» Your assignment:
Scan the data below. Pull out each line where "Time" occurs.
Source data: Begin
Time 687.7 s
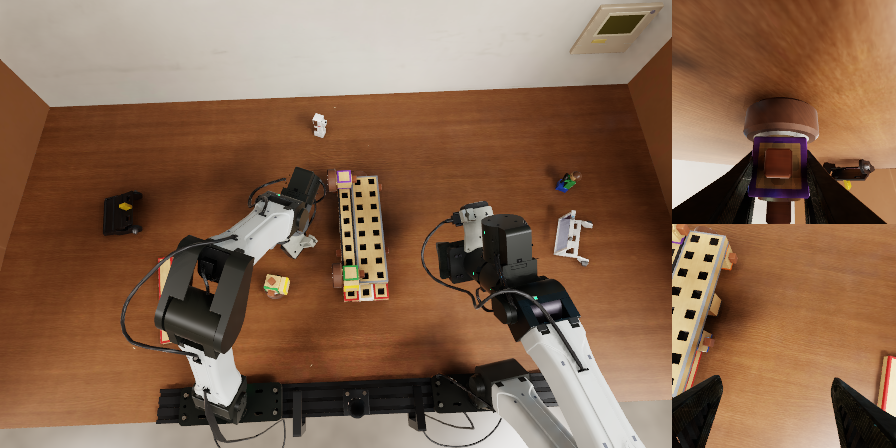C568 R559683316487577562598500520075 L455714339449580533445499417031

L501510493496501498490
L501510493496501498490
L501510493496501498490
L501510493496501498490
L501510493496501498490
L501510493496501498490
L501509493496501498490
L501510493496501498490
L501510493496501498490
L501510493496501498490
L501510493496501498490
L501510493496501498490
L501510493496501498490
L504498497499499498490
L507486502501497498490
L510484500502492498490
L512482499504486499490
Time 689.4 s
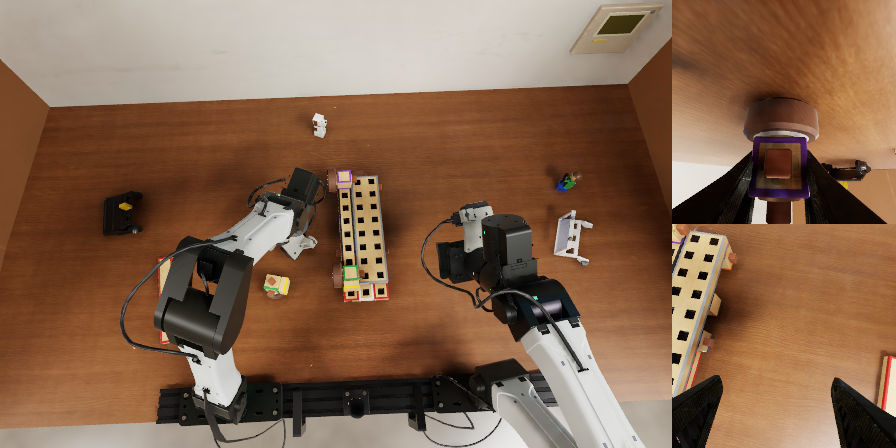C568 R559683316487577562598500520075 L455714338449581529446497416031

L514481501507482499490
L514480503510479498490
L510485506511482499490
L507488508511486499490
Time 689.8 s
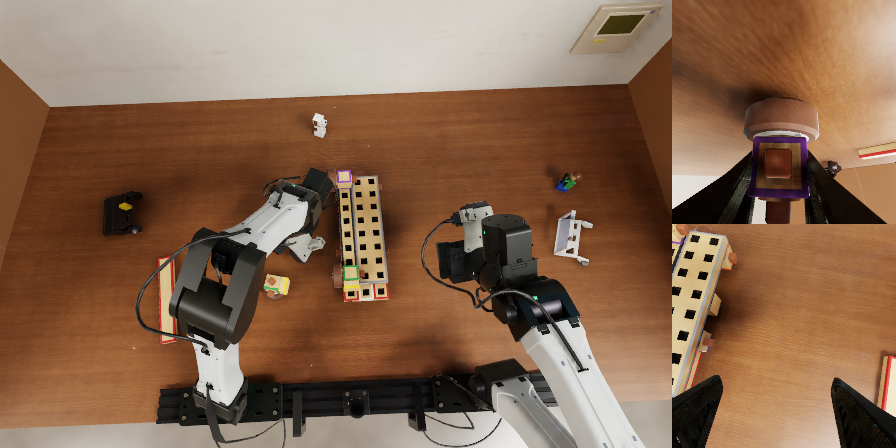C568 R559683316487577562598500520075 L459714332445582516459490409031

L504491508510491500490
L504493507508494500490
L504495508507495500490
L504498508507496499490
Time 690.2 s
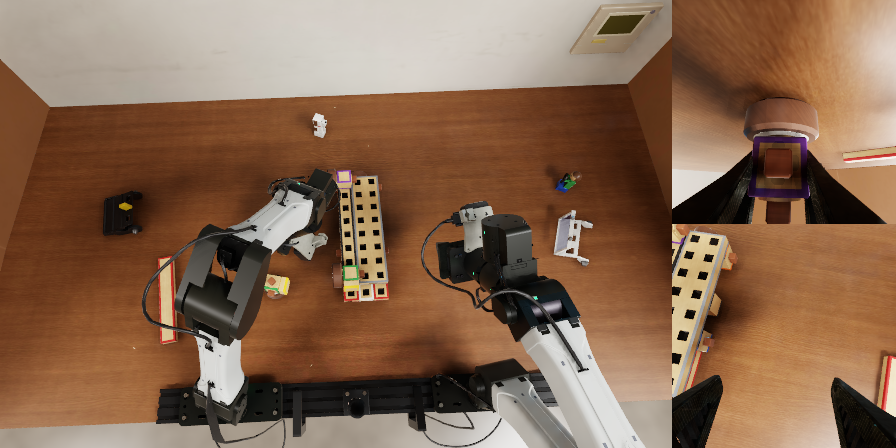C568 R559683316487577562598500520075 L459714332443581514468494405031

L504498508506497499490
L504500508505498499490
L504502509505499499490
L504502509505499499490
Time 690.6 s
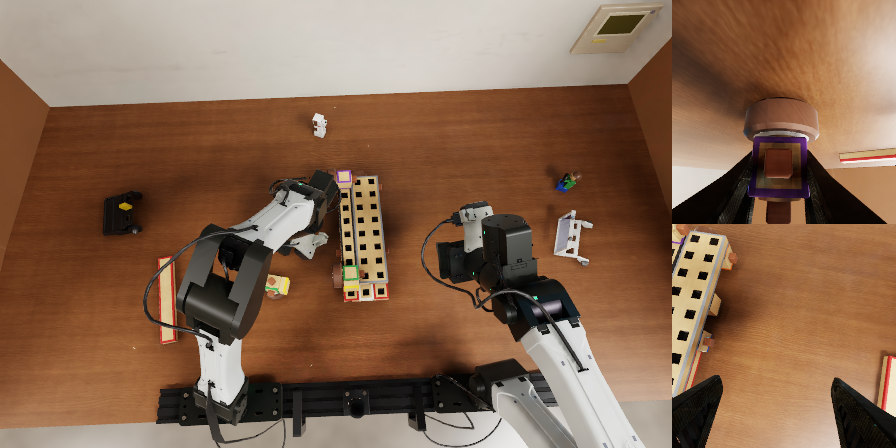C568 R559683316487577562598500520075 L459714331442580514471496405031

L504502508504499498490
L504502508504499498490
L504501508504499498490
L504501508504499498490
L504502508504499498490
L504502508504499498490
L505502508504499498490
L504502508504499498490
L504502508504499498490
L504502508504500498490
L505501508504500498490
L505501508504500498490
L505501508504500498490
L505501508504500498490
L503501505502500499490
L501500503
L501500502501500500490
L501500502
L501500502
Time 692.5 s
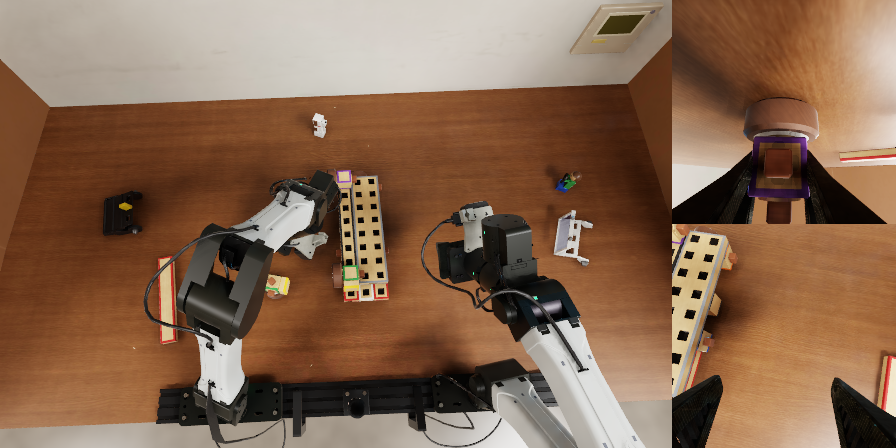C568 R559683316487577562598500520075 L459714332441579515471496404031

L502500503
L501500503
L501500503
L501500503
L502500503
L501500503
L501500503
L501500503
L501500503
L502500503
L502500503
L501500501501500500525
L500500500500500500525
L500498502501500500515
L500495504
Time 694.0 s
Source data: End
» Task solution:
Time 687.7 s
Time 689.4 s
Time 689.8 s
Time 690.2 s
Time 690.6 s
Time 692.5 s
Time 694.0 s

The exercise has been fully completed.